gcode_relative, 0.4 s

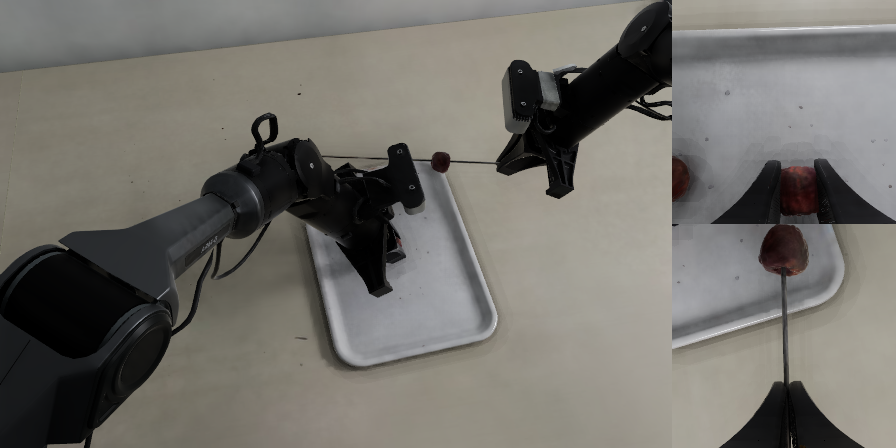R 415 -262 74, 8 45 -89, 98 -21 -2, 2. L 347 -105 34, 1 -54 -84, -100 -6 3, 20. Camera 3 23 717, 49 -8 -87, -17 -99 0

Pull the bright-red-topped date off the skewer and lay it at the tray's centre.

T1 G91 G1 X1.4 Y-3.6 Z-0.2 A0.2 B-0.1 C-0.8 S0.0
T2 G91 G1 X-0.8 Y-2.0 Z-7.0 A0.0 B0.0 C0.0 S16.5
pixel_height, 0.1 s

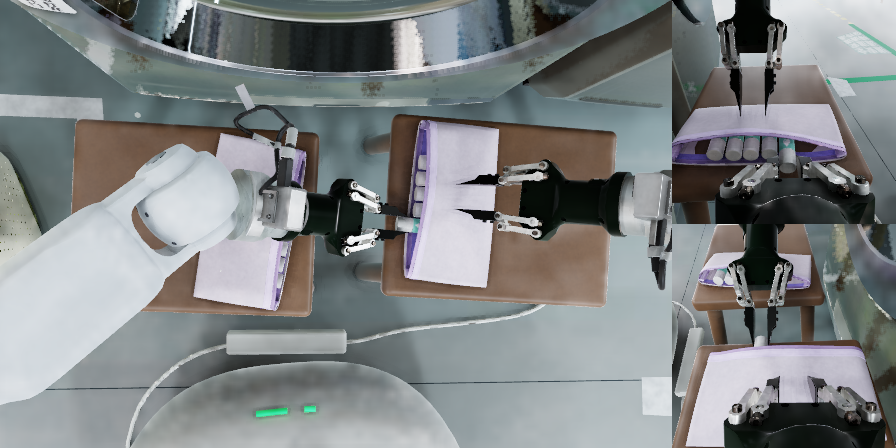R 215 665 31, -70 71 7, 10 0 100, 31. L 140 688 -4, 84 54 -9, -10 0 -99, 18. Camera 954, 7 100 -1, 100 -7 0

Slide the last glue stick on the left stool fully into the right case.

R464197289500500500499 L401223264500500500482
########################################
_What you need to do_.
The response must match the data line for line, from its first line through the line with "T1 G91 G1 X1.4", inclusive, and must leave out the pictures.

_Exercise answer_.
gcode_relative, 0.4 s

R 415 -262 74, 8 45 -89, 98 -21 -2, 2. L 347 -105 34, 1 -54 -84, -100 -6 3, 20. Camera 3 23 717, 49 -8 -87, -17 -99 0

Pull the bright-red-topped date off the skewer and lay it at the tray's centre.

T1 G91 G1 X1.4 Y-3.6 Z-0.2 A0.2 B-0.1 C-0.8 S0.0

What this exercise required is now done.